Is $Out(F_n)$ of type $FP_\infty$?
$Out(F_n)$ acts on Outer space $X_n$ which is finite dimensional, locally finite and contractible. However the action is only proper (stabilizers of points correspond to groups of isometries of finite graphs), not free. Can this somehow be turned into $FP_\infty$?
Yes, $Out(F_n)$ is of type $FP_\infty$.
Too see why, first, the group $Out(F_n)$ has a torsion free subgroup of finite index (a theorem of Serre), namely $$IA_n(\mathbb{Z}/3\mathbb{Z}) = \text{kernel} \bigl( Out(F_n) \to SL(n,\mathbb{Z}/3\mathbb{Z})\bigr) $$
Second, $FP_\infty$ is invariant under passage to subgroups of finite index. So it suffices to prove that $IA_n(\mathbb{Z}/3\mathbb{Z})$ is $FP_\infty$.

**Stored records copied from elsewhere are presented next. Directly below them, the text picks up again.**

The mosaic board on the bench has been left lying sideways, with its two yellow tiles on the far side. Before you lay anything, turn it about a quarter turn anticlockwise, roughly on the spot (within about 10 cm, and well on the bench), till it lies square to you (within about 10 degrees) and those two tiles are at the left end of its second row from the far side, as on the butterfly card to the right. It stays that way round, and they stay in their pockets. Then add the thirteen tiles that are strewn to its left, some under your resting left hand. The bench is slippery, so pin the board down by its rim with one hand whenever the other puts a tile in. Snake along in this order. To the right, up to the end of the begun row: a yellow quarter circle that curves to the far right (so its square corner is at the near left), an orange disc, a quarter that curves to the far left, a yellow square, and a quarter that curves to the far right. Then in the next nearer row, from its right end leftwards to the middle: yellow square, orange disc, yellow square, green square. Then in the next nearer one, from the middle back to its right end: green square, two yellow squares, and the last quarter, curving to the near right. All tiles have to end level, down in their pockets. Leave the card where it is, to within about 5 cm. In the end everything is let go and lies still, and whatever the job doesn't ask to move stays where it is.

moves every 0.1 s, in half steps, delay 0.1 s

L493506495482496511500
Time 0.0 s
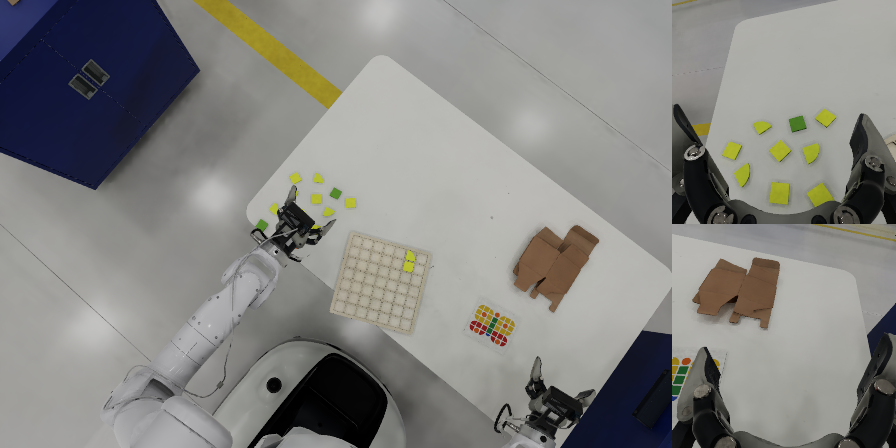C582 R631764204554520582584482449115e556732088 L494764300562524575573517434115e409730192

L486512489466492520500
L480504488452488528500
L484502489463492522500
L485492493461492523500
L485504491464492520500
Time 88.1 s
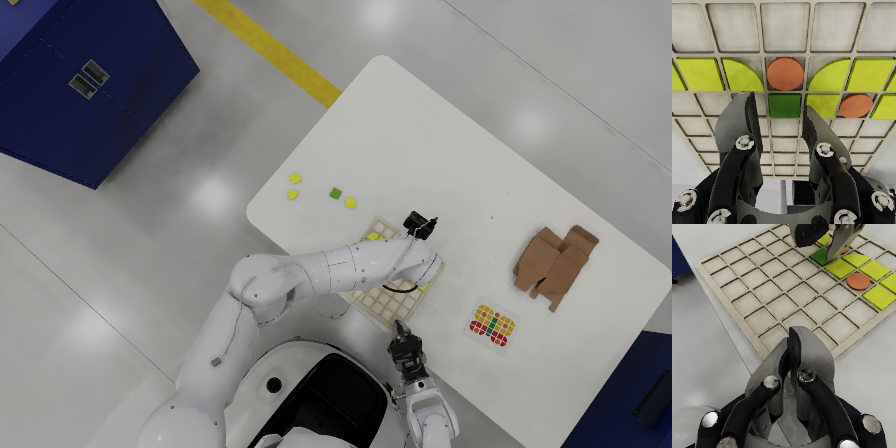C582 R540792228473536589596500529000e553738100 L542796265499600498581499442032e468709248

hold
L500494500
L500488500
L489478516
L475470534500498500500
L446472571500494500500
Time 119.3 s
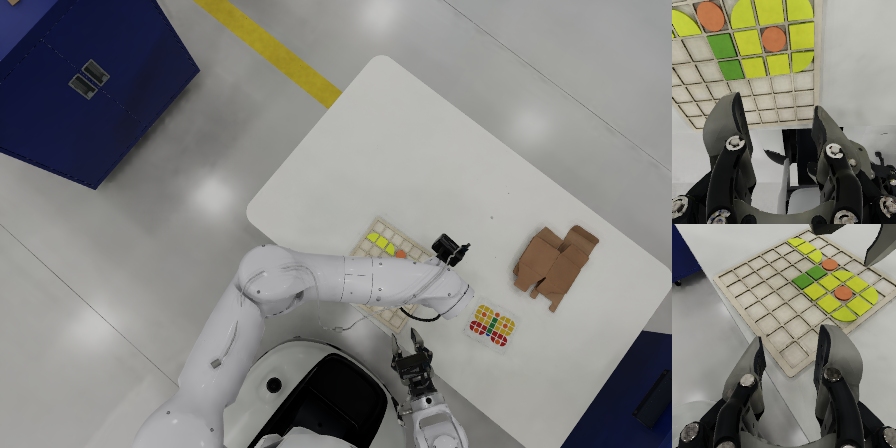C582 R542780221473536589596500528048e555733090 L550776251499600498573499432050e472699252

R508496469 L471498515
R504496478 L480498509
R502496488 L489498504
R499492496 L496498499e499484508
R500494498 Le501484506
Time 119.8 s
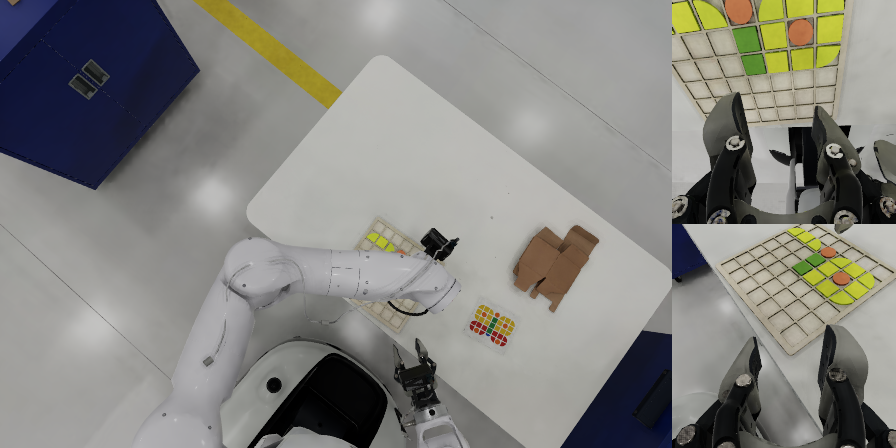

Third, $Out(F_n)$ acts properly discontinuously on a contractible simplicial complex with finitely many orbits of cells and finite cell stabilizers, namely $K_n =$ the spine of outer space $X_n$ (see Vogtmann's survey).
Finally, the restricted action of $IA_n(\mathbb{Z}/3\mathbb{Z})$ on $K_n$ is not only properly discontinuous, and not only has finitely many orbits of cells, but its cell stabilizers are trivial (because it is torsion free and is the restriction of a properly discontinuous action with finite cell stabilizers). The action of $IA_n(\mathbb{Z}/3\mathbb{Z})$ on $K_n$ is therefore free. This is enough to conclude that $IA_n(\mathbb{Z}/3\mathbb{Z})$ is $FP_\infty$.